The purpose of an insurance is to share the risk of individuals with a great number of people. To pinpoint the risk to a single person is against this purpose. They can get away with this because you have to have a insurance by law. Therefore this practice should be forbidden by law.


No, the solution would be to get insurance against high insurance costs. This already happens with medical insurance. If you're already sick your insurance costs more. But if you get insurance in advance, before you know you'll be sick, it's cheaper. The same could happen with driving. Get insurance before you've driven, before you know you'll be risky.


> We have no problem upholding the bill of rights

Who has no problem? The gov or the people?


The only way within the system is I guess the Supreme Court. They have already laid a framework establishing that tracking requires a warrant, even if it's just making the police's job more efficient and it's data they can get from a tail.

If the license plate tracking gets to that point within metropolitan areas (presumably where cameras are most dense) or they start doing it from blimps or whatever, at least there is precedence for striking it.

It's not going to stop the collection but it should at least prevent the data being used against you in court. Of course, parallel construction. Sigh...


A second way within the system is that people start to vote for politicians who are serious about privacy.


Give us a kindly king! We've got systemic issues that need to be fixed. What would you say if I suggested a form of government where you're well-being and happiness is contingent on the wisdom and industry of every other person? Yeah, not a great plan - but here we are.


Some things the public should not be able to spy on. Using the example of the DEA, we can't have cartels knowing the identities of the DEA's informers, or when and where they're planning to make a bust. We can't have our citizens' tax records getting out of the IRS. And public relations would break down if we can't keep our allies secrets, either. Our military's plans shouldn't be made known to the enemy, of course. Many secrets are kept for good reason—letting it all out indiscriminately just doesn't make sense.


> we can't have cartels knowing the identities of the DEA's informers

You should learn about how CIs are blackmailed, used, and discarded, and, often enough die. If informants were outed and the use of CIs ended, it would be a benefit to everyone.

Wikileaks? Cables? We lost all our allies, right?

Don't fear radical transparency. It will be to your benefit.


Radical transparency would be good, so long as it's not exposed to everyone in the world. We often forget the multitude of wickedness in the world, and while the US government smells, there are actors on the outside that wouldn't hesitate to manipulate/destroy us the moment we free up information.

Undoubtedly, the power between the people and the government is unbalanced, but unrestricted transparency is not a one stop solution to the problem.


That's a heck of an assertion. Just because there are bad people we can't know what our government does?

Let's stipulate all the bad wickedness you would like me to think there is. How much of that has the actual means to threaten the US in any economically or militarily significant way?

With radical transparency may find that we're harming ourselves more by overspending on security theater, and that, for all their wickedness, most of those wicked people can't afford a bus ticket to the next town, much less to actually do anything with their wickedness.

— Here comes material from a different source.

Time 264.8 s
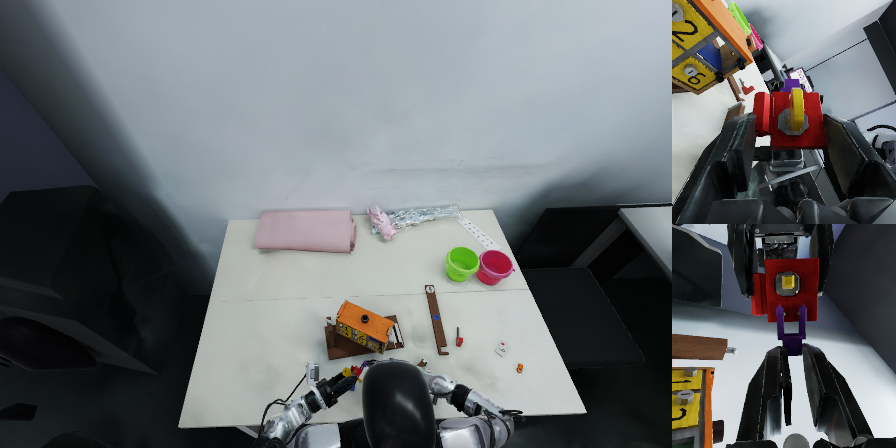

> That's a heck of an assertion. Just because there are bad people we can't know what our government does?

Yes. Your intentions aren't malicious. There are many millions of people whose intentions are malicious. It takes very few of them to do you, your family, your neighbors serious harm.

It shocks me how many people on this site seem to not understand that sometimes.

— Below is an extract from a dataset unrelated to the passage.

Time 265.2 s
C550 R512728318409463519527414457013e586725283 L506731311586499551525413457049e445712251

How is it logical that a few kids in SF building some world-changing piece of software is expected, but a few kids in _____ building a piece of software and whaling a few executives in the DOD, DOJ, DOE and damaging critical national infrastructure is beyond possibility.

How how does is it not clear that exposure of an infrastructure of information gathering would eradicate our ability to do anything but read newspapers about what's going on in the rest of the world?

Yes we need better or different protection against domestic spying. As always technology is ahead of the government, and the professional politicians are simply not technology savvy enough to understand the implications of what they let happen.

We need a continuation of the values and knowledge development that our current tech-centric generations hold. When young people start not caring about how their tech works, is when we'll end up with more of the same convenience over propriety issues we're currently dealing with.


> There are many millions of people whose intentions are malicious. It takes very few of them to do you, your family, your neighbors serious harm.

Come off it, and stop watching "24" reruns. The risk you face, I face, everyone faces, is practically nil. We all know the numbers. You have no need to pay more attention to terrorism than you pay to lightning, or slipping in the bathtub.

Moreover, this is true in places that don't have an HSA, an NSA, a CIA, or an FBI. There is no difference in outcome regarding terrorism in Latvia where they all they can afford is to deploy an anti-terrorism potato, or in Alabama, where you have camo'ed citizens armed-up and waiting for ISIS to invade.


I think you underestimate how large a target the US makes itself in the world, and what it would mean to do what you're suggesting.

And, 24 was rubbish, if it's any consolation.


> As always technology is ahead of the government, and the professional politicians are simply not technology savvy enough to understand the implications of what they let happen.

I think you underestimate them; i would say they are full well aware of exactly the implications, and that it seems to them like their wet dreams are coming true.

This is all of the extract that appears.